Ces entités, qui représentent les propriétaires, les entrepreneurs, les coopératives, l’industrie du carton, les pépiniéristes et les communes forestières, ont déposé une plainte contre le gouvernement à la fin du mois d’août. « J’ai fait des recherches, il n’y a aucun précédent à ce niveau national. Il est tout à fait inhabituel pour une association de voir son autorisation contestée », déclare Alexandre Faro, avocat de Canopée.

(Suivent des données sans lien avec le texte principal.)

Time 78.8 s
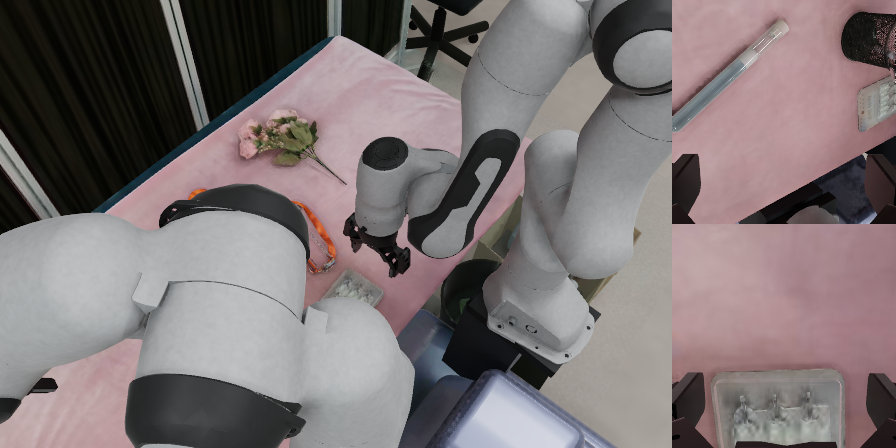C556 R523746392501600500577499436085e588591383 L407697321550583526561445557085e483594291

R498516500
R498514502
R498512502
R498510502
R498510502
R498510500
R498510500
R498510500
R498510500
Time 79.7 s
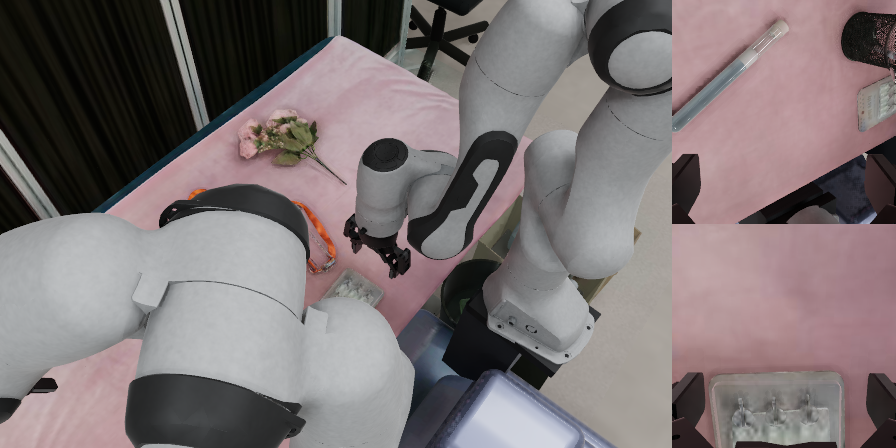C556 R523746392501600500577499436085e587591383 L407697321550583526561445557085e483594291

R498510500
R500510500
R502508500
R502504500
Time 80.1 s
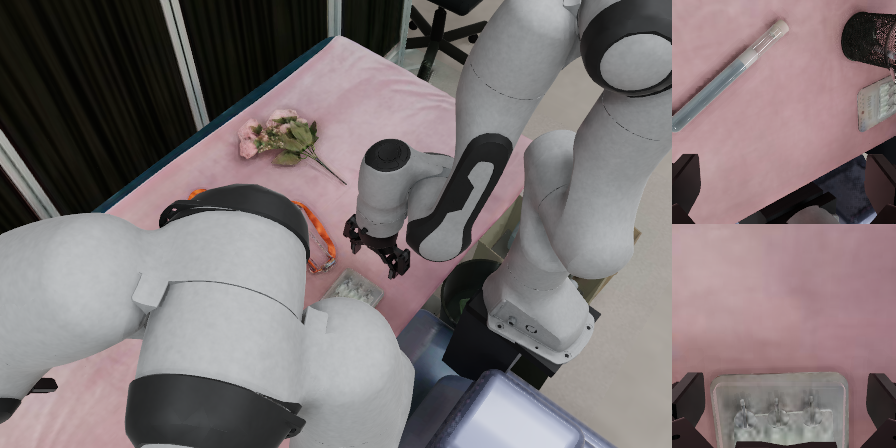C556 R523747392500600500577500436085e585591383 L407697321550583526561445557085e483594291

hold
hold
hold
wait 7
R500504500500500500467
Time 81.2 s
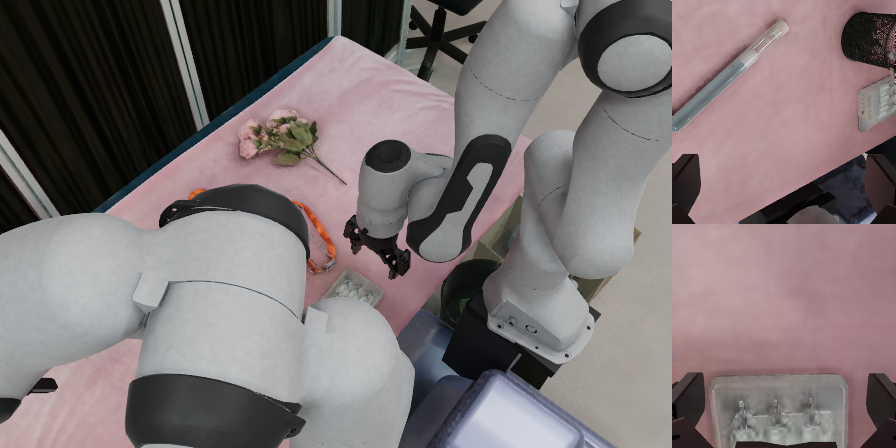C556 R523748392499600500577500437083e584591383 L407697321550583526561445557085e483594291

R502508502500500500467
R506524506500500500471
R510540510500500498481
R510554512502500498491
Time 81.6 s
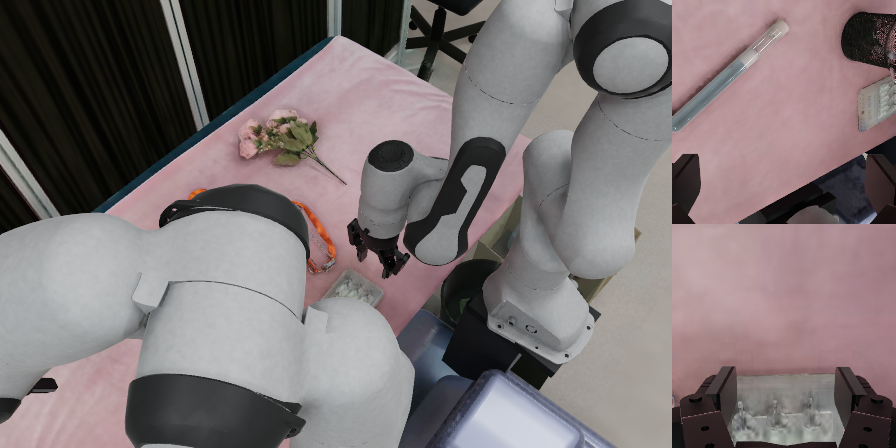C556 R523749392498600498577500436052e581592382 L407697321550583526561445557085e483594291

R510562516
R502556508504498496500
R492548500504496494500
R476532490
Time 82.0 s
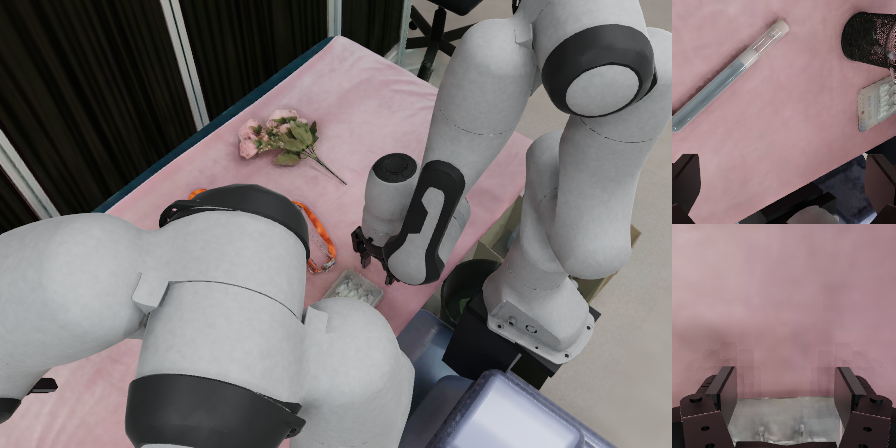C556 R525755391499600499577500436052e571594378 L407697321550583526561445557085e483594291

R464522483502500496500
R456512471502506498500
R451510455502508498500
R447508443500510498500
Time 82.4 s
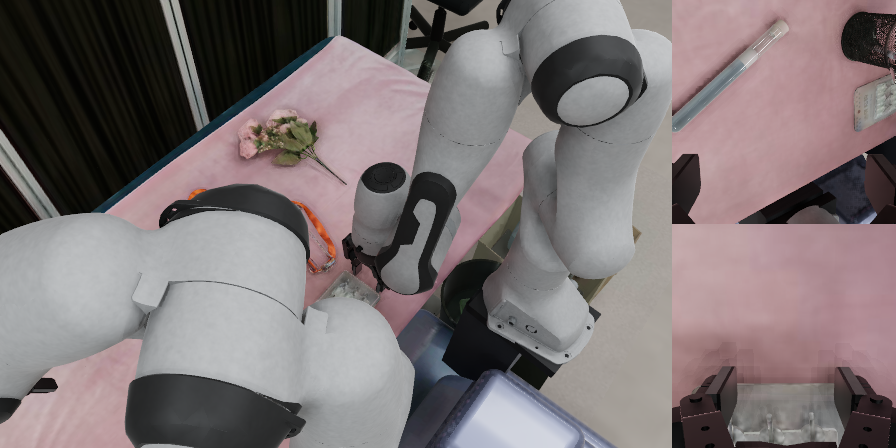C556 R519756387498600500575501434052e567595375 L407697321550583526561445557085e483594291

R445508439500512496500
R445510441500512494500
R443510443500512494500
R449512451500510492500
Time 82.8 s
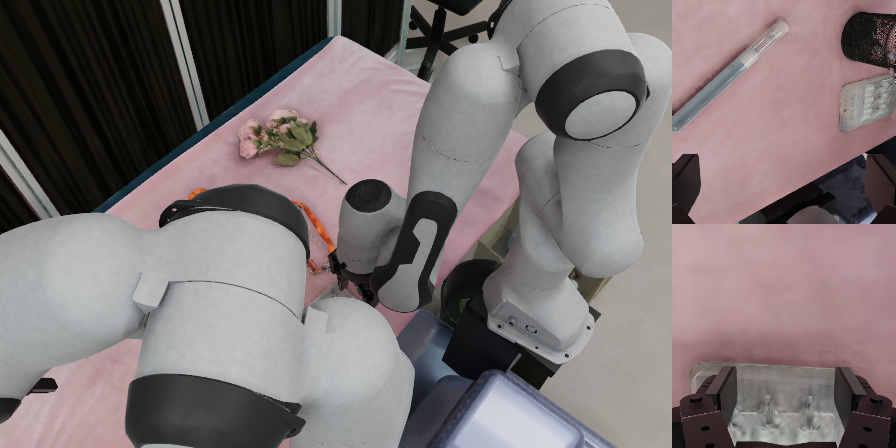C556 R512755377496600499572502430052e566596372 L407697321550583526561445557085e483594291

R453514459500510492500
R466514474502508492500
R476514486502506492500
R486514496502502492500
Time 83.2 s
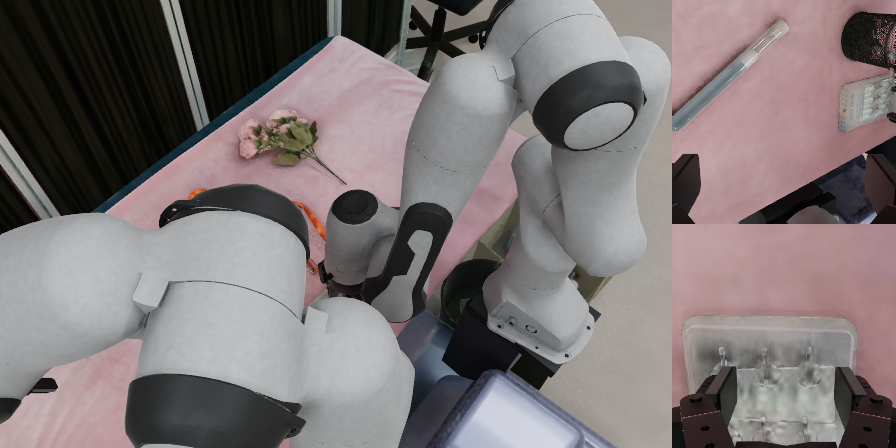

« C’est une première et une grossière erreur stratégique », ajoute Arnaud Gossement, avocat spécialisé en droit environnemental. « C’est comme s’attaquer à Anticor [un groupe contre la corruption] : s’en prendre à une association reconnue et experte est inutile et ne fait qu’énerver tout le monde. » Cette démarche sans précédent révèle les fortes tensions autour des questions forestières et l’échec de la politique à définir une orientation claire pour l’avenir des massifs qui couvrent 30% du territoire métropolitain.
Une start-up d’influence significative.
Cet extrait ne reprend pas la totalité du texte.